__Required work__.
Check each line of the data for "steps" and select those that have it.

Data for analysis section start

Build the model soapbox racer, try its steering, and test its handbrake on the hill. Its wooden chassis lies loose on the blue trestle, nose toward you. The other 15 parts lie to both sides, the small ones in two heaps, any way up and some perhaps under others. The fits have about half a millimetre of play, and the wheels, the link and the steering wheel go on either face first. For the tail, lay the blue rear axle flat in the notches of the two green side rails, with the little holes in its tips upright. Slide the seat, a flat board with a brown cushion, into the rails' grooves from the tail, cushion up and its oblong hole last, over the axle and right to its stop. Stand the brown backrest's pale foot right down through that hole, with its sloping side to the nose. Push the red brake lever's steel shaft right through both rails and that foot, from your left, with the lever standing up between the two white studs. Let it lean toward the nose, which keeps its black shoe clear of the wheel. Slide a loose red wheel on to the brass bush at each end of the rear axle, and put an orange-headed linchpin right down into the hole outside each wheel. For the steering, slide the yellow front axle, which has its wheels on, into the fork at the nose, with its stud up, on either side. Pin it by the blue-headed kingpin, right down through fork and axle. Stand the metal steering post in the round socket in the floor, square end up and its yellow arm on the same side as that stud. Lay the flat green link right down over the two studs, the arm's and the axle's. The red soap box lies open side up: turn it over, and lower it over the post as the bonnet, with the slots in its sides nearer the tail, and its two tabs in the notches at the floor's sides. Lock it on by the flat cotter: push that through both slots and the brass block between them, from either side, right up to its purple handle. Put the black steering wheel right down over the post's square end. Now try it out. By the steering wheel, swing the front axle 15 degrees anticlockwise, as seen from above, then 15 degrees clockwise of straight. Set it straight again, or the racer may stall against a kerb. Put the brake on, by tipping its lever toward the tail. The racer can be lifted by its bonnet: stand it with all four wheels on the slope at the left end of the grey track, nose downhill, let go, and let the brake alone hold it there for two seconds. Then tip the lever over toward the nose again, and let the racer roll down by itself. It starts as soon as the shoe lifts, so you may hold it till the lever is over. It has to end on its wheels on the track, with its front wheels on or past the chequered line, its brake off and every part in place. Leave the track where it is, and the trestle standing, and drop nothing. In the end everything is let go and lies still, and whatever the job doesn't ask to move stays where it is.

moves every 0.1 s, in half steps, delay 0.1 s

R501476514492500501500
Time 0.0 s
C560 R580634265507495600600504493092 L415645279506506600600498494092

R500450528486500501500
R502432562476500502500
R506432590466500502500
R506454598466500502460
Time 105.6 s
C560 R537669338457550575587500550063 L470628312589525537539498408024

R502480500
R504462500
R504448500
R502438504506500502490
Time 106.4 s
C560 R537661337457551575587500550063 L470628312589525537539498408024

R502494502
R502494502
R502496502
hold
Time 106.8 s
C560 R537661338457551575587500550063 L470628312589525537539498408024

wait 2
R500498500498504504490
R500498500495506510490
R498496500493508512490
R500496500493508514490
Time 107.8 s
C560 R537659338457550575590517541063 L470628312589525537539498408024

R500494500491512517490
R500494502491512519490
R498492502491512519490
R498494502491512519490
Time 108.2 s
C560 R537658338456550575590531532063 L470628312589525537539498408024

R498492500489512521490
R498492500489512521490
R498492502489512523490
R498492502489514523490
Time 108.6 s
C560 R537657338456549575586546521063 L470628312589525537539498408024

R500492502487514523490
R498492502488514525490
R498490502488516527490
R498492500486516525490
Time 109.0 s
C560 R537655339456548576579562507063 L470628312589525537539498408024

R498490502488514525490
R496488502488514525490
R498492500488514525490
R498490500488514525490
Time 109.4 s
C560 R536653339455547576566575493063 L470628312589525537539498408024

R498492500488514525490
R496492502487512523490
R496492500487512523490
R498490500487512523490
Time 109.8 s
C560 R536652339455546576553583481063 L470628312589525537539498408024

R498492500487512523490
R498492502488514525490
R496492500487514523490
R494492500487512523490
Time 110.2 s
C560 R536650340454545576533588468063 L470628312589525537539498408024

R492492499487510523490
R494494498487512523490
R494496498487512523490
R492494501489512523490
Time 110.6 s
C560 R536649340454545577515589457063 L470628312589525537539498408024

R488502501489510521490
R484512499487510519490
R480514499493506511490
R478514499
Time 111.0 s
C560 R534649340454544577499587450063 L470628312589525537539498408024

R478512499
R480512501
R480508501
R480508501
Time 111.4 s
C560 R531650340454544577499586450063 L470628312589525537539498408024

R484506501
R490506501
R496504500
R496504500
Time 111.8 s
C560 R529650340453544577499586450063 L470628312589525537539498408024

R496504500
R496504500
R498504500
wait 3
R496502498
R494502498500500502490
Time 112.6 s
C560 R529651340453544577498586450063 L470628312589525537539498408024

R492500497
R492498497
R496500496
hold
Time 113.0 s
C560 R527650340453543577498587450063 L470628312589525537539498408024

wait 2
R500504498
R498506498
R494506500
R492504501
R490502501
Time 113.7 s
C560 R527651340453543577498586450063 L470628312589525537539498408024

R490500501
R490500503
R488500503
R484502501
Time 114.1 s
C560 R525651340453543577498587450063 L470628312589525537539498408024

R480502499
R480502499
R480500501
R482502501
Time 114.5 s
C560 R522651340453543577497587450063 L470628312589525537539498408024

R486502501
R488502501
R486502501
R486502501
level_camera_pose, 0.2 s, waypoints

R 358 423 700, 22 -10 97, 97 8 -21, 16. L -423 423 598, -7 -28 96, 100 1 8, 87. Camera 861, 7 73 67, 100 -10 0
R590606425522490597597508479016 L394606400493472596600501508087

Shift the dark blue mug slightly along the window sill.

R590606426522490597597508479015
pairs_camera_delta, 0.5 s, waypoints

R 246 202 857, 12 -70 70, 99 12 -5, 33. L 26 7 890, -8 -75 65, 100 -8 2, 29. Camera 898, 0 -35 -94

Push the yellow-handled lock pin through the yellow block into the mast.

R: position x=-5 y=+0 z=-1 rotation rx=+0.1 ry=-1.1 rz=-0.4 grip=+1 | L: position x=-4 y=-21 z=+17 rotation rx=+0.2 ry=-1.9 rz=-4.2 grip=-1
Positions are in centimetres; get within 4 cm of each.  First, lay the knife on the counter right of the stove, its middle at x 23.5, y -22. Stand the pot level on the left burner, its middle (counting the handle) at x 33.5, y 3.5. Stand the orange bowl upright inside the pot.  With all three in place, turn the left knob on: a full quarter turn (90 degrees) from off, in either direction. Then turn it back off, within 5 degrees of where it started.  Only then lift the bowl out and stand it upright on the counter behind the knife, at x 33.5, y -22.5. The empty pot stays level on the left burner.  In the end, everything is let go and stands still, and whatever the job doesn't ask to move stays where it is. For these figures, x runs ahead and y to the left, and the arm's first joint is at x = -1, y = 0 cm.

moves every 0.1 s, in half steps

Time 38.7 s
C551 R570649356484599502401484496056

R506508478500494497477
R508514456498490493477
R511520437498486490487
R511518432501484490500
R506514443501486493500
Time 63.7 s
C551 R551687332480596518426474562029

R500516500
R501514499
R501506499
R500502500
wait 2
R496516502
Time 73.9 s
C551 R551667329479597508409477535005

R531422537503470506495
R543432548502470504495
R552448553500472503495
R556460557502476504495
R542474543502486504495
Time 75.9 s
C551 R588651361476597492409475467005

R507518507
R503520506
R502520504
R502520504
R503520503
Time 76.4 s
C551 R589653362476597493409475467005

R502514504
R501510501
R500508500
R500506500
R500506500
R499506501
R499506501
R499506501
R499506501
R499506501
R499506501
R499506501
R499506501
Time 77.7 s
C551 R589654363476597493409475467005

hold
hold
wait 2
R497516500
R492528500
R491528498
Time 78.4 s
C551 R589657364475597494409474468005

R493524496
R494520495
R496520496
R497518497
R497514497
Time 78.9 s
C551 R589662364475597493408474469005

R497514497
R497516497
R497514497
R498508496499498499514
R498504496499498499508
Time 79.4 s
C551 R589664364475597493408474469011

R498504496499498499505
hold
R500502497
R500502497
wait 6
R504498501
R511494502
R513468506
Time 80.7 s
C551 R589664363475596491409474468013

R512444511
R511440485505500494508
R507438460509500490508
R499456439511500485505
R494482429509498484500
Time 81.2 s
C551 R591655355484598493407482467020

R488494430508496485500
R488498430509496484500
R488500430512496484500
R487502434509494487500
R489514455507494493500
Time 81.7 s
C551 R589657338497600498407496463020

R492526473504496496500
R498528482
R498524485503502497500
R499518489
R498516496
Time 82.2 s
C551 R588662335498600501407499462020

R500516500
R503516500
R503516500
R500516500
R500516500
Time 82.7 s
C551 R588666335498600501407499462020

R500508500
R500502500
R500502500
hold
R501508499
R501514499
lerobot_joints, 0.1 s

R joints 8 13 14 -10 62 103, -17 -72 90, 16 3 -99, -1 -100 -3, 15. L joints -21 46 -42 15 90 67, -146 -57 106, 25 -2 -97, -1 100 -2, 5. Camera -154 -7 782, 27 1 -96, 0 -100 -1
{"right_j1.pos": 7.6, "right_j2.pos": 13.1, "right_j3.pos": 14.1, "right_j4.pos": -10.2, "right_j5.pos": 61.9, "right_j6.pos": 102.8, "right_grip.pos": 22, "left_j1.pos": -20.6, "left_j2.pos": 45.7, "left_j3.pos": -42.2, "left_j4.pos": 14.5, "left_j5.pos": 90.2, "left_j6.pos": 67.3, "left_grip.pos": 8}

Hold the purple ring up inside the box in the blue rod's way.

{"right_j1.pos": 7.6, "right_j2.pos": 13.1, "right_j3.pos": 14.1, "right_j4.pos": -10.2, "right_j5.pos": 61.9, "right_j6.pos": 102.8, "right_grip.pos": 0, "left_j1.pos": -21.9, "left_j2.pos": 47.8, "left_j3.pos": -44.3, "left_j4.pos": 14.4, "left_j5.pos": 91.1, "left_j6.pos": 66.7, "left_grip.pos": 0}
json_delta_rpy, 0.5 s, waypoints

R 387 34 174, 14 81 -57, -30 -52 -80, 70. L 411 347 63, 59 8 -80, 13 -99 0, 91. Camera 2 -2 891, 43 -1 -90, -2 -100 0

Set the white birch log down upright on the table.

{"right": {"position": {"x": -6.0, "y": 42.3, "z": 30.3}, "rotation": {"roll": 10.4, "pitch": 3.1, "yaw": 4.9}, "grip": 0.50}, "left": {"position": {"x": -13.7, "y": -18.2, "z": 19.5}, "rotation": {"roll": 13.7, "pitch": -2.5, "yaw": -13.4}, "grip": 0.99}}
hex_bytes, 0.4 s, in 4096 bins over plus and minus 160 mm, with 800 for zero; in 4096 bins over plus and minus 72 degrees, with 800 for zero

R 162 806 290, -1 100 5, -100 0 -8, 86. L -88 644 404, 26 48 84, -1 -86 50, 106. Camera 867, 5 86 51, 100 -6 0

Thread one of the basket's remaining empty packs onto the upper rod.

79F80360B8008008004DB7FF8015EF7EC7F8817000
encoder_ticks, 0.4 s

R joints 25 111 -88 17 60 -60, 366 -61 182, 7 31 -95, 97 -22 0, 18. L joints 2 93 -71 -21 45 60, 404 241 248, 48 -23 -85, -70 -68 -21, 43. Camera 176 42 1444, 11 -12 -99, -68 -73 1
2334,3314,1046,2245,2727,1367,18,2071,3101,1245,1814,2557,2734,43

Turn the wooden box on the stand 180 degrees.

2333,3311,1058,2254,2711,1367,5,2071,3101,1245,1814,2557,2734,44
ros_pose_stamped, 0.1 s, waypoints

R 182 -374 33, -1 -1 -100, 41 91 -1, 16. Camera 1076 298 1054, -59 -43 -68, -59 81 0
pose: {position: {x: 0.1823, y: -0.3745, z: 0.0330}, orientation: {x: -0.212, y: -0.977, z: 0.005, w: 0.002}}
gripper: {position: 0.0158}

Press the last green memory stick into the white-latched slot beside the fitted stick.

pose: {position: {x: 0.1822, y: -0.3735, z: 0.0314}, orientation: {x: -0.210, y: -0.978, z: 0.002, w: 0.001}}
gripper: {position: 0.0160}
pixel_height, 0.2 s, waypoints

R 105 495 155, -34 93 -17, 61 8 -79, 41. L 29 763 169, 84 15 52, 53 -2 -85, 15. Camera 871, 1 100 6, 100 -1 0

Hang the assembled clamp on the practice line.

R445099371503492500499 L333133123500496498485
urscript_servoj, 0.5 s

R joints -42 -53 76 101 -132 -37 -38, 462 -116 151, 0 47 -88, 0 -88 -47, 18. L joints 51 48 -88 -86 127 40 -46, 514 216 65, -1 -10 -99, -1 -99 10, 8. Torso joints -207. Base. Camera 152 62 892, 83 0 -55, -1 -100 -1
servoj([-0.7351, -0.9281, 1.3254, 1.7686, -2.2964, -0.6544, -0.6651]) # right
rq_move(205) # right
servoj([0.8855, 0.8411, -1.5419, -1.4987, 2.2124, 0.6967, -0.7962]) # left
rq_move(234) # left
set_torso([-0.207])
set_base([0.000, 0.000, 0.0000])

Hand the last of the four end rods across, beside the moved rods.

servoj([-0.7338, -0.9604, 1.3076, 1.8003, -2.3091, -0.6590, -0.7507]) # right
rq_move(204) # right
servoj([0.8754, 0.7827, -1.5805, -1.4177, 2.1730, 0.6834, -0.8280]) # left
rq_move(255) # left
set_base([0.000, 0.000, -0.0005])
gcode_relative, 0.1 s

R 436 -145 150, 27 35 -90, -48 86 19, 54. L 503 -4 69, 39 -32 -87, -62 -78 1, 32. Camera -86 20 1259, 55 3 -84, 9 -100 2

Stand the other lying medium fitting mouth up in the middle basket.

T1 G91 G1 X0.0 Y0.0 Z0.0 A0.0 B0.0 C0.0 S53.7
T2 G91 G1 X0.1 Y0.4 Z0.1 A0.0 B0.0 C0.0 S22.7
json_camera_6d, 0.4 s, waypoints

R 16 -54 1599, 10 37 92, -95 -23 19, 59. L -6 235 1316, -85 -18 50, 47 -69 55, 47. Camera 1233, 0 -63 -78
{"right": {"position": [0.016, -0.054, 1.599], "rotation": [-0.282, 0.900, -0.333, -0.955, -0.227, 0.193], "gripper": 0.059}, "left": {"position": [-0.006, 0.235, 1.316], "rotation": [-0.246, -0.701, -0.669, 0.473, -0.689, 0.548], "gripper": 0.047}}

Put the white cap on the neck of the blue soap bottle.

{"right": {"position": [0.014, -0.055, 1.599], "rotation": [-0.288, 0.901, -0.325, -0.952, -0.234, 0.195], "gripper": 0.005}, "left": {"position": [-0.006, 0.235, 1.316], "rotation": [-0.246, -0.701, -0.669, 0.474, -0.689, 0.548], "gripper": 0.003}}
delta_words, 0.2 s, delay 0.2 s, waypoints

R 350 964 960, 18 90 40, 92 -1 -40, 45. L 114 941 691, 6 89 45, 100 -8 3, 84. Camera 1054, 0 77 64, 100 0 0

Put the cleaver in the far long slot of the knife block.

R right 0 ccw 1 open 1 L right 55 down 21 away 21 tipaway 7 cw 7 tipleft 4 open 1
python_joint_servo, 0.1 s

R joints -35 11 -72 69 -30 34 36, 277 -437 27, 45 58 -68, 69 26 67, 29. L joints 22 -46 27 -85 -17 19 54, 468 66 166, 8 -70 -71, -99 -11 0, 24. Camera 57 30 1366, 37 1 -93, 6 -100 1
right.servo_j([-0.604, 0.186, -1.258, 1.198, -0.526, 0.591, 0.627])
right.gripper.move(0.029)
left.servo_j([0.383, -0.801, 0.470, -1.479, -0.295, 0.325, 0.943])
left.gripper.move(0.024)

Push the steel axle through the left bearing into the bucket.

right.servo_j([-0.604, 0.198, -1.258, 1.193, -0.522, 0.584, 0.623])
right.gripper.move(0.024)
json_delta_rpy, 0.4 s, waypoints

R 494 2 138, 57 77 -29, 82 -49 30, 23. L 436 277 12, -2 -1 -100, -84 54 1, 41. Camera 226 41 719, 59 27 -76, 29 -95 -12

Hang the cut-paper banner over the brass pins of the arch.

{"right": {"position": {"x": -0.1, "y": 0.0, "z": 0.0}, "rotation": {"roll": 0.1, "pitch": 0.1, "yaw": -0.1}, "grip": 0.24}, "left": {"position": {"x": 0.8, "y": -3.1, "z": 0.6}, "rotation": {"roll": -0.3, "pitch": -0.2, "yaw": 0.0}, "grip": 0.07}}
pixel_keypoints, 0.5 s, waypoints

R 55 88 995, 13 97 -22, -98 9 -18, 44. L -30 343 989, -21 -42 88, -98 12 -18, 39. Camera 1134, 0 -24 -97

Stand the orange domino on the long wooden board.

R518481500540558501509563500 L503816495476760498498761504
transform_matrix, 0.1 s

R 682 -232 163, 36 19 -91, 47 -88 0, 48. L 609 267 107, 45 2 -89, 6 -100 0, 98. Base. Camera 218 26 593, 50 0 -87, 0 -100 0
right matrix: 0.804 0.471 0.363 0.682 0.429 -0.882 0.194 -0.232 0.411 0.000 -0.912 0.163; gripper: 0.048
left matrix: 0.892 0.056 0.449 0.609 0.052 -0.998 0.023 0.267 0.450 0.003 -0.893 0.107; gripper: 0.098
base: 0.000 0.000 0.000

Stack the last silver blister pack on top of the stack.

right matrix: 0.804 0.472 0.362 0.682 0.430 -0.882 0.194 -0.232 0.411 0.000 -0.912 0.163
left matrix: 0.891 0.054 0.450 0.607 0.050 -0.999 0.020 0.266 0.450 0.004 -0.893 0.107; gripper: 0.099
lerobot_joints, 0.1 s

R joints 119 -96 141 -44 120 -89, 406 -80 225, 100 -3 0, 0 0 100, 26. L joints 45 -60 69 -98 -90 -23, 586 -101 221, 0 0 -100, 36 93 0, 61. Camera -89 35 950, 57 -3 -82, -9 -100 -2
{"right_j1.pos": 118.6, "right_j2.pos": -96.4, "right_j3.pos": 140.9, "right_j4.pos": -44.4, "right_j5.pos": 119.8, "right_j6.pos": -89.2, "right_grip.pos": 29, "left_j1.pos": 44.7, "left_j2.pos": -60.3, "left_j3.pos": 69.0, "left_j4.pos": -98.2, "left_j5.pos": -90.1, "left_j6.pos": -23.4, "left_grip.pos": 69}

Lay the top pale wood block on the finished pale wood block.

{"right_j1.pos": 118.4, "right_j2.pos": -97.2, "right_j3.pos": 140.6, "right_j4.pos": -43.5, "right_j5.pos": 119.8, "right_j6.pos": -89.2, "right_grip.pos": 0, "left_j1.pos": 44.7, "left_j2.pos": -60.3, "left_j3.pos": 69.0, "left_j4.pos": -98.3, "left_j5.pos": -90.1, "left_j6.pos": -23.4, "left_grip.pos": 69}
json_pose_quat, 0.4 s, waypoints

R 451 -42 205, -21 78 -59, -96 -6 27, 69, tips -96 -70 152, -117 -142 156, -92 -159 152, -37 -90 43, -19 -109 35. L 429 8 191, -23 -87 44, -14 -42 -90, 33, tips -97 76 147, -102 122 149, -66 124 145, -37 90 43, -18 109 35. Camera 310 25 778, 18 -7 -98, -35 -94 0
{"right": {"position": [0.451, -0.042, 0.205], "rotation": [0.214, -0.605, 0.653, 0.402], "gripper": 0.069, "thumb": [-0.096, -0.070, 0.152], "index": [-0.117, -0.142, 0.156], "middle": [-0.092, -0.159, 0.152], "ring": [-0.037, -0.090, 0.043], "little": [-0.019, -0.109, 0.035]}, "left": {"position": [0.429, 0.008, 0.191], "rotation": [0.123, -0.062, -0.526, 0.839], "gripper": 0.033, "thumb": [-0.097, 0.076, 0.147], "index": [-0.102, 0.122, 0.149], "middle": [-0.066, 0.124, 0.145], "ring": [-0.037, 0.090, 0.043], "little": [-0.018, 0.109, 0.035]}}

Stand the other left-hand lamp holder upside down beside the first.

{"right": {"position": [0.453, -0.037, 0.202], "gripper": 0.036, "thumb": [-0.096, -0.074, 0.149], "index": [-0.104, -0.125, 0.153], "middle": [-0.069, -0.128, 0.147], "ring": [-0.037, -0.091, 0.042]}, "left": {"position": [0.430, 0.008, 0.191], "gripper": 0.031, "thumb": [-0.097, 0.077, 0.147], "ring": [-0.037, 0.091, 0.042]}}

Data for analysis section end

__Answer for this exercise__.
moves every 0.1 s, in half steps, delay 0.1 s
moves every 0.1 s, in half steps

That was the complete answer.